Congo Basin Forests Have 10 Years to Avoid Collapse
Extraction threatens 38% of community forests with oil and gas, 42% with mining, jeopardizing biodiversity and Indigenous livelihoods in the Congo Basin, the world's second-largest rainforest.
- On Monday, an executive summary by 177 experts was released for COP30 in Belém, revealing governments and investors seek minerals, timber and oil in the Congo Basin, threatening local and Indigenous communities.
- Governments and companies are driving extraction by prioritising growth and revenues, with national governments of Congo Basin countries viewing mining as fiscal engines while corruption limits community benefits despite a $23.2 trillion natural asset valuation and $1.15 trillion annual ecosystem services value.
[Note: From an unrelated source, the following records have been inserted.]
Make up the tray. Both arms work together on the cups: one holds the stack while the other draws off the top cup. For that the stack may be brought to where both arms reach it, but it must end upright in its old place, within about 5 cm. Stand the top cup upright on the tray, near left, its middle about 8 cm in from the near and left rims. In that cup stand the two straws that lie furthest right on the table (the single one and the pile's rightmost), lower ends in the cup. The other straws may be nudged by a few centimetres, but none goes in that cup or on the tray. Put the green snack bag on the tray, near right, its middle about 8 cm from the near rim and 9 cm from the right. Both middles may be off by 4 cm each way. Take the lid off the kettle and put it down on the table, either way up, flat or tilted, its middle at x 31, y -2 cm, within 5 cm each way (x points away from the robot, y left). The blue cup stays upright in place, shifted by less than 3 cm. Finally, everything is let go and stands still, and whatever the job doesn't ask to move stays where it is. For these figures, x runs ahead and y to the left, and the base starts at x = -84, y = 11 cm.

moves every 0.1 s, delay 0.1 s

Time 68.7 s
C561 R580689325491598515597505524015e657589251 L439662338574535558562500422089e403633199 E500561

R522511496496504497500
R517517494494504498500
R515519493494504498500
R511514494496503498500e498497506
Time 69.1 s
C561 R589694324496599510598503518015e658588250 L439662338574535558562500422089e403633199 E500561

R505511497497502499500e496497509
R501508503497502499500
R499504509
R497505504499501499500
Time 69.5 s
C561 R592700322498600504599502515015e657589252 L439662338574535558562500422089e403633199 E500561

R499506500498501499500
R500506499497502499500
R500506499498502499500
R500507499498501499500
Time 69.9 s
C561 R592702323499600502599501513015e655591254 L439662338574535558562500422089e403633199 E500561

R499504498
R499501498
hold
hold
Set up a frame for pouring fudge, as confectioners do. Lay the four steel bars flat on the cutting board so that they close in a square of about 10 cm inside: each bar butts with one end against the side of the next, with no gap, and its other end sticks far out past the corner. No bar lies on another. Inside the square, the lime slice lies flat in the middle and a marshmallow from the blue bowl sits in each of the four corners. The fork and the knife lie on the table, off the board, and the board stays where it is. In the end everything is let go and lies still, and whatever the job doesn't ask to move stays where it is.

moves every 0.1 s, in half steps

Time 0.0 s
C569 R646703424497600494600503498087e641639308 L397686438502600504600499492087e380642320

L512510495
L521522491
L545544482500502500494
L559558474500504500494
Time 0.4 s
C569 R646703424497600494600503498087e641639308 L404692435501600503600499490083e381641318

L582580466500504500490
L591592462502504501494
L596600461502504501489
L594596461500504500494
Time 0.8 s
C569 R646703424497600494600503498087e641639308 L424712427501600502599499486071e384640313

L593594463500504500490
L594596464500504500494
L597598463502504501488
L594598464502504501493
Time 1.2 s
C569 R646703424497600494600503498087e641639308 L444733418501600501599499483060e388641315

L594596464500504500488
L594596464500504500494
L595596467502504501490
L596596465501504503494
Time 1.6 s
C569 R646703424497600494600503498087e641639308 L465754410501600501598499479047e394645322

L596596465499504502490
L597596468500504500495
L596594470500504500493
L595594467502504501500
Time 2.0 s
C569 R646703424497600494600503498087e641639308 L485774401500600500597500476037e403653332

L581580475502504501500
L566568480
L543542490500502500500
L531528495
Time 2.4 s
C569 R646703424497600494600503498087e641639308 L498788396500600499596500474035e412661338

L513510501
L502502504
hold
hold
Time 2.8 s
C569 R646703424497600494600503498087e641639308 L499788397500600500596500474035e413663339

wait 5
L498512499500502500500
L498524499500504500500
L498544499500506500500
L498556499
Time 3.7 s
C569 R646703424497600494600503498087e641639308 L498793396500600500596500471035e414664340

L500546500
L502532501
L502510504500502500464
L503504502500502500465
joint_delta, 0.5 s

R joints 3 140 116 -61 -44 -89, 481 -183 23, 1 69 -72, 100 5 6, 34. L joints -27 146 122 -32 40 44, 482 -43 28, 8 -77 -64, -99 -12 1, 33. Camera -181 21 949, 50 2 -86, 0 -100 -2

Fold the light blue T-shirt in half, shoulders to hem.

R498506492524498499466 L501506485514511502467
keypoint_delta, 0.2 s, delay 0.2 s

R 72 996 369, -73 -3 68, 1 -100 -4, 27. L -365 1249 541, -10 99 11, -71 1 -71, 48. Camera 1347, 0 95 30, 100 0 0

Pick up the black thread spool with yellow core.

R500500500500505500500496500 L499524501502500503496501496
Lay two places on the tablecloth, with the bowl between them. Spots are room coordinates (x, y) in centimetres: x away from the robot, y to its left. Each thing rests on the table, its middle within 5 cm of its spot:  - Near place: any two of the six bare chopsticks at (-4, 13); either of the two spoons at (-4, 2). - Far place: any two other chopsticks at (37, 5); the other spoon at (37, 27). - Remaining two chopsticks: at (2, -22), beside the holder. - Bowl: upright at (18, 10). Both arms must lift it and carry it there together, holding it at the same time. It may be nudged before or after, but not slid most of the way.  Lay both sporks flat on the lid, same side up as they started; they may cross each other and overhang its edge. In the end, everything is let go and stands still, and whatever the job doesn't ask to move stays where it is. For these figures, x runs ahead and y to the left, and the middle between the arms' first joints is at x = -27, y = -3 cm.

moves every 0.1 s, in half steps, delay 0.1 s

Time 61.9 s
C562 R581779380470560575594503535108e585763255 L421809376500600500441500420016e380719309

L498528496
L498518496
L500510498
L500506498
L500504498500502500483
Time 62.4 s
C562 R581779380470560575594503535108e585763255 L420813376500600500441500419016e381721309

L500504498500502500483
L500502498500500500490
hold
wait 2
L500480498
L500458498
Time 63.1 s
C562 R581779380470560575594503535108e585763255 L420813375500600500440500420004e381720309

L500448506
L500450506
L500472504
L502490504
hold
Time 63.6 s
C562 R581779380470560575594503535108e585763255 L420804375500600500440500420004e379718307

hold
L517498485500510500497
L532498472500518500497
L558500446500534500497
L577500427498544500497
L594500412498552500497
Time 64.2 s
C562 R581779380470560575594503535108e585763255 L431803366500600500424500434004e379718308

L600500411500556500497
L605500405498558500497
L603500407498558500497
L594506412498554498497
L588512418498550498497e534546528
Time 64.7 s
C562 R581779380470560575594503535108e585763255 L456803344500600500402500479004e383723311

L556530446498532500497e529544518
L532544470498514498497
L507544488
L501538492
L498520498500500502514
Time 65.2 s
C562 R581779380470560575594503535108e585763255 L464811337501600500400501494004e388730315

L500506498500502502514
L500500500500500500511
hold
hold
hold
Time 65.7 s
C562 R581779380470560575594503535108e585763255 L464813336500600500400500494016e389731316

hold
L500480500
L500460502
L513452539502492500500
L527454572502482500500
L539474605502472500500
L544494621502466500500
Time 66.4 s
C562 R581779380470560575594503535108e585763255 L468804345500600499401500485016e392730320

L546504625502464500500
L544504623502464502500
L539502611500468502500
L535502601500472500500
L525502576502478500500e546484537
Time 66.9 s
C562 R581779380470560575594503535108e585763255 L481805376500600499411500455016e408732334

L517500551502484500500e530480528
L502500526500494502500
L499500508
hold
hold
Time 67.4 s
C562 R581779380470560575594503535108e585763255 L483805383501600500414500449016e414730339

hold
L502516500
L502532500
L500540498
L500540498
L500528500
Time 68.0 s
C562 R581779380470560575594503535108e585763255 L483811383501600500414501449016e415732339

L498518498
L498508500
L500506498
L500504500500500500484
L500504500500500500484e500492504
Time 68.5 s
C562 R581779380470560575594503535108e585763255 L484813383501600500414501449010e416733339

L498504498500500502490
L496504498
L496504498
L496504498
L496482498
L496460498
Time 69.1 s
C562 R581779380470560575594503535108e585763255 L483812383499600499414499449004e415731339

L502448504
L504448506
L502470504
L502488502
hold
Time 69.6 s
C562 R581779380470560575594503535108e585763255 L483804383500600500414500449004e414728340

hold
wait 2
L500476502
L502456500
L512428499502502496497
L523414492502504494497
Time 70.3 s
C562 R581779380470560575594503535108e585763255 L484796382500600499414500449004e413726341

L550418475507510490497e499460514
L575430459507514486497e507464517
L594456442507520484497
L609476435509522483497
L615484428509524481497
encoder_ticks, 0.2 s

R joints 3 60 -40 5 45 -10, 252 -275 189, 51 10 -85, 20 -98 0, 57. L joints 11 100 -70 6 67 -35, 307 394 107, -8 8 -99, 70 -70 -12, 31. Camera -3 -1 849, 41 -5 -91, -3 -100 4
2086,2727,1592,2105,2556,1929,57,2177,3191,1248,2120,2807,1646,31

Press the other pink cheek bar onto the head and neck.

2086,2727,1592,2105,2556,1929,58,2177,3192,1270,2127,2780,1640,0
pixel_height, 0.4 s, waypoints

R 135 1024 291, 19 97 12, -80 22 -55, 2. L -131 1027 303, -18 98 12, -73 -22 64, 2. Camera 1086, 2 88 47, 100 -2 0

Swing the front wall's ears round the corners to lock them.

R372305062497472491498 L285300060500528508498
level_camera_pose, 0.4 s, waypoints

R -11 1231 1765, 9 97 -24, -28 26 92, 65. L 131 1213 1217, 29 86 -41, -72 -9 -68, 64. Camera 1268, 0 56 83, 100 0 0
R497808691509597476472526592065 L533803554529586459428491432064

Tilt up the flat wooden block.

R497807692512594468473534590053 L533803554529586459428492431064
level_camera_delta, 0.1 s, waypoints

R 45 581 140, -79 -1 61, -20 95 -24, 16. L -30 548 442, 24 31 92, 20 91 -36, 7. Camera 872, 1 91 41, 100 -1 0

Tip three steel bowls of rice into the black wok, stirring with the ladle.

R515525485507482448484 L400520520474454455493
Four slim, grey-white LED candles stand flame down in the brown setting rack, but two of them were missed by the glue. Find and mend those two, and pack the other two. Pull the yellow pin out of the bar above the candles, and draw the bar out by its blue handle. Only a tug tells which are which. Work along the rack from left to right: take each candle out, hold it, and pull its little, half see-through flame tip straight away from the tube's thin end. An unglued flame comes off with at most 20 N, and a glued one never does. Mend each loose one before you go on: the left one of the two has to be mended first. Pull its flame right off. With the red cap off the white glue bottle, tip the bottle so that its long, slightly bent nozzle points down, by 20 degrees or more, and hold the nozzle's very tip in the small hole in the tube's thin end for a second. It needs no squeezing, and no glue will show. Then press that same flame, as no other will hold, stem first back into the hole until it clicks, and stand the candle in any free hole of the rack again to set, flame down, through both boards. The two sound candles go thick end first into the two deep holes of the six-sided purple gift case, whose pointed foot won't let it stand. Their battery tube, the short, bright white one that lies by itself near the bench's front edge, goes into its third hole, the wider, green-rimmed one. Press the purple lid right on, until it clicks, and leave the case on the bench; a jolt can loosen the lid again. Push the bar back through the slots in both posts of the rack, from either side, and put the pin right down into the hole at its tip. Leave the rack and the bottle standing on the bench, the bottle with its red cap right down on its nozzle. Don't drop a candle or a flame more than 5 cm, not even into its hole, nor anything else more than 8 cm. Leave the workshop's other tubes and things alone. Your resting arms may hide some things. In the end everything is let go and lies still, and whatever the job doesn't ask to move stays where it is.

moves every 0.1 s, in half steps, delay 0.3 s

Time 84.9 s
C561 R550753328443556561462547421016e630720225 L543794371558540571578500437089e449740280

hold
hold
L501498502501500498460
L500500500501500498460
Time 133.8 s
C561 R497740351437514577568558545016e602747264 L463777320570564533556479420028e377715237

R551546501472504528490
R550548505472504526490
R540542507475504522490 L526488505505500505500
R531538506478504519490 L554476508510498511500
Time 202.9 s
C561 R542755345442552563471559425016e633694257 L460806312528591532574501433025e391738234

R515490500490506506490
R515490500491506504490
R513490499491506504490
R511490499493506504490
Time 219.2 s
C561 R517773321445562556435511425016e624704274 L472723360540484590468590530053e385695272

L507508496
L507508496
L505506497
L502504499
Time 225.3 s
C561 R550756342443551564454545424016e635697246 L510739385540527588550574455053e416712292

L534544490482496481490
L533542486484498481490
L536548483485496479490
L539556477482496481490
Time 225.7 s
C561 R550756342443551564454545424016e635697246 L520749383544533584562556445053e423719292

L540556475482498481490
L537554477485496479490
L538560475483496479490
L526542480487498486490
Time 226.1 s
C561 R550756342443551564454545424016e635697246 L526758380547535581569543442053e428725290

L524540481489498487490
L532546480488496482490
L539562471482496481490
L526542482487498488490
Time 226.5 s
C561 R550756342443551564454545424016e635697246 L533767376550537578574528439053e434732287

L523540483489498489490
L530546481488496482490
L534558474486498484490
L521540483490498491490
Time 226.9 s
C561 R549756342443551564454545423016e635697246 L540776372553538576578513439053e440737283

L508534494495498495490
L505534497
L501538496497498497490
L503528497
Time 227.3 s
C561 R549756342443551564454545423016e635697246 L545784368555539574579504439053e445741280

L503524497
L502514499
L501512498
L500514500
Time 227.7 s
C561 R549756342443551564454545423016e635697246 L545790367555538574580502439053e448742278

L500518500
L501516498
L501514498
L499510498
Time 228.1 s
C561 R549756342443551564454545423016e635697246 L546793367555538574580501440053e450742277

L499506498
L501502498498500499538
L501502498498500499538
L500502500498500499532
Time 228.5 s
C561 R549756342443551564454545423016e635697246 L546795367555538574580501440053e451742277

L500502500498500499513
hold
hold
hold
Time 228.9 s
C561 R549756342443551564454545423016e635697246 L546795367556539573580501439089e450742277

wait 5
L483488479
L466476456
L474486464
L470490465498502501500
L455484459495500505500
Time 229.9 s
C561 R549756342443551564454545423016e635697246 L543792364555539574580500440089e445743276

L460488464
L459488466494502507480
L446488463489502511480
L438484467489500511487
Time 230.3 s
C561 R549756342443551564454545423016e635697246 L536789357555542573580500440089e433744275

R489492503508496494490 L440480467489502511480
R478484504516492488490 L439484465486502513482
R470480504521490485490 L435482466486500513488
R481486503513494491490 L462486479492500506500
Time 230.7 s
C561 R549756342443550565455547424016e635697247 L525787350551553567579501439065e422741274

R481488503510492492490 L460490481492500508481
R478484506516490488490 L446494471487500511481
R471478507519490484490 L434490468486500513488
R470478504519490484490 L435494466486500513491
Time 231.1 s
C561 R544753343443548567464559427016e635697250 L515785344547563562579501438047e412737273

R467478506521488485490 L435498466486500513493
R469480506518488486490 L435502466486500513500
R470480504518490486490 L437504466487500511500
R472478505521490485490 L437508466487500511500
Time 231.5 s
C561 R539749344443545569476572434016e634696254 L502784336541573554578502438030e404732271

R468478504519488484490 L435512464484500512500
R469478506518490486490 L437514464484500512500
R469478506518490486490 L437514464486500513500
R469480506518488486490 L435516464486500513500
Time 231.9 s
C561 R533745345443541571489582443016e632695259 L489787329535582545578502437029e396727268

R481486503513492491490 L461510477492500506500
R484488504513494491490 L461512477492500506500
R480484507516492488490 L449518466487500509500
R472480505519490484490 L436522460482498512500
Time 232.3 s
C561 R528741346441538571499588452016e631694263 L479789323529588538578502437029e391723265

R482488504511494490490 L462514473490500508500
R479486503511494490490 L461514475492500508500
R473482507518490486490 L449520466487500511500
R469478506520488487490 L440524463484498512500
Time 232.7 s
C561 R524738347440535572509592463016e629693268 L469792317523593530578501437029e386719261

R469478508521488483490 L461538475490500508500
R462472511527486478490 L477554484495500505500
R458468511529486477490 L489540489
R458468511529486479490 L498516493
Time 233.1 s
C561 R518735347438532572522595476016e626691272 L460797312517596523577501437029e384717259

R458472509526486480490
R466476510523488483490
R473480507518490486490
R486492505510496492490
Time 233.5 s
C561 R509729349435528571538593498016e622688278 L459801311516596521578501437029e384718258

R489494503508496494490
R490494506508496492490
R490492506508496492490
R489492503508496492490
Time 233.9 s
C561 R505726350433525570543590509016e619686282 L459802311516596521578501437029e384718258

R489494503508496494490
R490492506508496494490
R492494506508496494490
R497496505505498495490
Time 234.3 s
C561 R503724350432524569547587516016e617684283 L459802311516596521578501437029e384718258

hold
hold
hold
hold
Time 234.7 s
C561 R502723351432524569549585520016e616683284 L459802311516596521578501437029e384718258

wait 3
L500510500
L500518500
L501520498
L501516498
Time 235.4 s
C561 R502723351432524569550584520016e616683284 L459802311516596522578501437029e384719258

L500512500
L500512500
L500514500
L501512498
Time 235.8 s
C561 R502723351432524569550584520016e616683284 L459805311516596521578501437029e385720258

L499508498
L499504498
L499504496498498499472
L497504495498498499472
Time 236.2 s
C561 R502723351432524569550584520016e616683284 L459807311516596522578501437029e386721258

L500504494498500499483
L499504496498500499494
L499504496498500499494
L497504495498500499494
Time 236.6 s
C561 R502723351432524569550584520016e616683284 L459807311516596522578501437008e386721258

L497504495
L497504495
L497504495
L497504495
- New data show extensive overlaps between community lands and extractive blocks, with 38% of community forests in the Congo Basin threatened by oil and gas, 42% by mining, and 6% by logging.
- Communities face immediate losses as forests degrade and livelihoods suffer, with the GATC urging direct climate finance and the Kinshasa Declaration demanding an end to unsustainable extraction.
- Protecting the Basin has become a major focus ahead of COP30, with over $2.5 billion committed via The Belem Call to safeguard the Congo Basin's over 90.9 billion tons of stored carbon and 600 million tonnes annual CO2 absorption.